I know two different proofs of the existence of JCF. Let $V$ be a finite-dimensional vector space over base field $\mathbb{C}$ and $\alpha \in \mathsf{End}_{\mathbb{C}}(V)$.
- Given transformation $\alpha$ we can define the action of polynomial $f(z) \in \mathbb{C}[z]$ on $v \in V$ as $f(z)v := f(\alpha)(v)$. This turns $V$ into a $\mathbb{C}[z]$-module.
- Since $\mathbb{C}[z]$ is a PID, $V \cong \oplus_{i,j} \frac{\mathbb{C}[z]}{(p_i(z)^{r_{ij}})}$, where $p_i(z) \in \mathbb{C}[z]$ are monic and irreducible and $r_{ij} > 0$ (polynomials $p_i(z)^{r_{ij}}$ are called 'elementary divisors').
Question 1. Why after going from $V$ to $\oplus_{i,j} \frac{\mathbb{C}[z]}{(p_i(z)^{r_{ij}})}$ via this isomorphism, operator $\alpha \colon V \to V$ still acts via multiplication by $t$?
UPD (Answer to Q1). If $\pi\colon V \to \oplus_{i,j} \mathbb{C}[z] / (\cdots)$ is iso, then $$(\pi \circ \alpha \circ \pi^{-1})(v) = \pi(\alpha(\pi^{-1}(v))) = \pi(t \pi^{-1}(v)) = t \pi(\pi^{-1}(v)) = t v$$ by definition of $\alpha$ and linearity of $\pi$. (Sorry, it was obvious).

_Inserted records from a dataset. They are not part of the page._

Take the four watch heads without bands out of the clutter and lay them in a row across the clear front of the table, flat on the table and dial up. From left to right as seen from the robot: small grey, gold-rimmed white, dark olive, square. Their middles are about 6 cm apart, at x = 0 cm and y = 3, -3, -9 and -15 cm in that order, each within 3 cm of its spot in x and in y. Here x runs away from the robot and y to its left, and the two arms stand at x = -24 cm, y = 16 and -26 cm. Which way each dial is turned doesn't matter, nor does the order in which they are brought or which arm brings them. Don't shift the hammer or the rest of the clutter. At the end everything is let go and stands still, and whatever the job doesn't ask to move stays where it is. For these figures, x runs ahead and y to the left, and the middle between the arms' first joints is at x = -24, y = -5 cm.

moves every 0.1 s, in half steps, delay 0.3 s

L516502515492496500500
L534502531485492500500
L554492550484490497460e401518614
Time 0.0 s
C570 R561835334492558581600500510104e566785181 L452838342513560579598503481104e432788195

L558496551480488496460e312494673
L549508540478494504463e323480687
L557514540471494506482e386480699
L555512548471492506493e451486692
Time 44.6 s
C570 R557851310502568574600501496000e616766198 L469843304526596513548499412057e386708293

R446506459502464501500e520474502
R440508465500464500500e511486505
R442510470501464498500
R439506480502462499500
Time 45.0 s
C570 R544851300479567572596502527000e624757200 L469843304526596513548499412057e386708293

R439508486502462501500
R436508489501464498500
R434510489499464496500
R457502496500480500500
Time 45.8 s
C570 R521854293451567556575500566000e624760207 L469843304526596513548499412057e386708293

- Hence it is easy to see that characteristic polynomial $\chi_\alpha(z)$ is equal to $\prod_{i,j} p_i(z)^{r_{ij}}$, and $p_i(z) = z - \lambda_i$. Moreover, $\alpha$ acts on each summand $U := \frac{\mathbb{C}[z]}{(z - \lambda)^r}$ with multiplication by Jordan cell $J_{\lambda, r}$ if we choose $$(z - \lambda)^{r-1}, (z-\lambda)^{r-2}, \ldots, (z - \lambda)^0 = 1$$ for basis of $U$.

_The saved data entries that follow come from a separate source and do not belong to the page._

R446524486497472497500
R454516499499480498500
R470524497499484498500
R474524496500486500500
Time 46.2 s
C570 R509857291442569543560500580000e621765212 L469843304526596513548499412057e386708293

The second approach is as follows.
- We can prove that $V$ is the direct sum of its root subspaces $V = \oplus_{i = 1}^s V^{\lambda_i}(\alpha)$.
- We can prove that for each nilpotent operator $\beta := \alpha - \lambda \cdot I$ the space $V^\lambda(\alpha)$ is the direct sum of some $\beta$-cyclic subspaces and on each of them $\alpha$ acts with multiplication by some Jordan cell $J_{\lambda,-}$.
If the first approach was chosen, then I don't understand how to obtain Jordan basis in terms of initial basis of $V$; using second approach it is an easy process, but the first approach seems more natural to me.
Question 2. How could we construct the Jordan basis of $V$ or, more specifically, how could we construct the isomorphism between $U := \frac{\mathbb{C}[z]}{((z - \lambda_i)^{r_{ij}})}$ and $r_{ij}$-dimensional cyclic subspace of $V_{\lambda_i}(\alpha)$? Is the corresponding subspace actually $\pi^{-1}(U)$?
Thank you in advance for any help!